31 January 2018
Room B7, The Hemsley Building (Staff Club), University of Nottingham, University Park, Nottingham, NG7 2RD.
Tom Nye, Newcastle University
Emilie Dufresne, University of Nottingham (last minute replacement)
Jim Smith, University of Warwick
Louis Theran, University of St Andrews
10:30-11:00 Welcome and coffee/tea/juice
11:00-12:00 Tom Nye
12:00-13:30 Lunch + discussions
13:30-14:30 Emilie Dufresne
14:30-15:30 Louis Theran
15:30-16:00 coffee/tea/juice
16:00-17:00 Jim Smith
Phylogenetic trees represent evolutionary relationships between present-day species. Each tree can be considered as a combinatorial object, or when the tree is edge-weighted, as a point in a continuous metric space. Conventional statistical methods cannot be used to analyse data sets of trees since the space of all trees on a common set of species is not a vector space. Instead, tree-space has been shown to be a non-positively curved geodesic metric space and geodesics are computable in polynomial time. In this talk I will give an introduction to the geometry of phylogenetic tree-space, and describe a few ways to translate conventional statistical apparatus into this novel geometrical setting. This brings together ideas from metric geometry and analysis of stochastic processes.
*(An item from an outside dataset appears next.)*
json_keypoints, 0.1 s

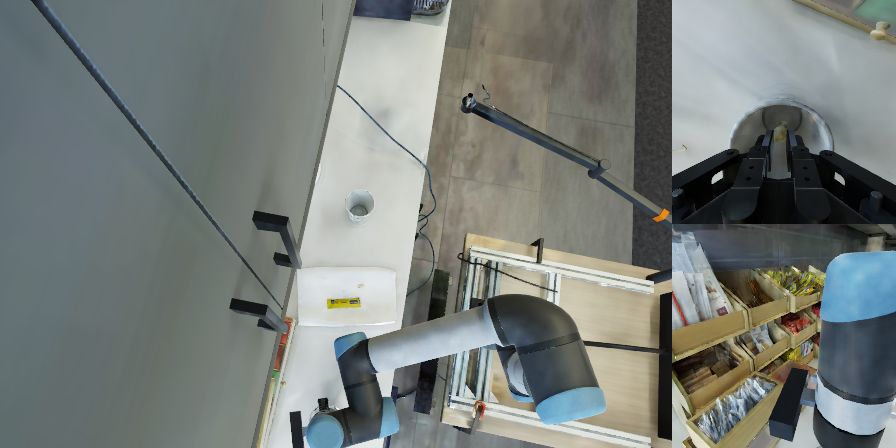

The use of mathematical models in the sciences often require the estimation of unknown parameter values from data. Sloppiness provides information about the uncertainty of this task. We develop a precise mathematical foundation for sloppiness and define rigorously its key concepts, such as `model manifold' in relation to concepts of structural identifiability. We redefine sloppiness conceptually as a comparison between the premetric on parameter space induced by measurement noise and a reference metric on parameter space. This opens up the possibility of alternative quantification of sloppiness beyond the traditional use of the Fisher Information Matrix, which implicitly assumes infinitesimal measurement error and an Euclidean parameter space. We illustrate the various concepts involved in the proper definition of sloppiness with examples of ordinary differential equation models with time series data arising in mathematical biology. (joint with Heather Harrington and Dhruva Raman)
The rigidity theory of frameworks deals with questions of the following type: given n unknown points p_1, …, p_n in R^d and some m pairwise length measurements of the form \ell_ij = ||p_i - p_j||^2, (a) determine the dimension of the set of possible p_i; (b) find the p_i. For example, if all the pairwise distances are measured, problem (b) is solved by classical multi-dimensional scaling. I’ll talk about variants of this problem where: i and j are not provided with the measurements; the number of points in unknown; and the measurements may be lengths of paths and loops instead of pairwise distances. Under the condition that the unknown points are generic, and the measurement sequence is big enough to “allow for trilateration”, we can still provide positive answers to both of the rigidity problems. This is joint work with Steven Gortler, Ioannis Gkioulekas, and Todd Zickler.
In recent years there has been an explosion in methodologies to search data sets for evidence of causal relationships between different sets of measurement variables, measurable with respect to a particular given sigma algebra. Much of this work first processes data by fitting a graphical model. It then identifies certain invariances associated with the topology of the best fitting graph and uses these to conjecture when one variable might causally influence another. These types of methodology have proved very useful. However their domain of application is severely restricted in the sense that the methods need to assume that the underlying data generating mechanism can be fully described by a graphical model. In practice this is often not the case. I will first review the current graphical methodologies. I will then discuss a possible reframing of these causal conjectures in terms of the existence of various quadratic constraints on the atomic probabilities of a finite state space. I demonstrate that through this generalisation we can redefine causal relationships in a way that does not depend on a graphical model hypothesis. Using examples drawn from public health, criminal internet behaviour and government policy analysis I will illustrate how this algebraic generalisation can free us to discover useful causal relationships that are not expressible graphically. This is joint work with Dr Christiane Goergen currently in the Max Plank Institute in Leipzig.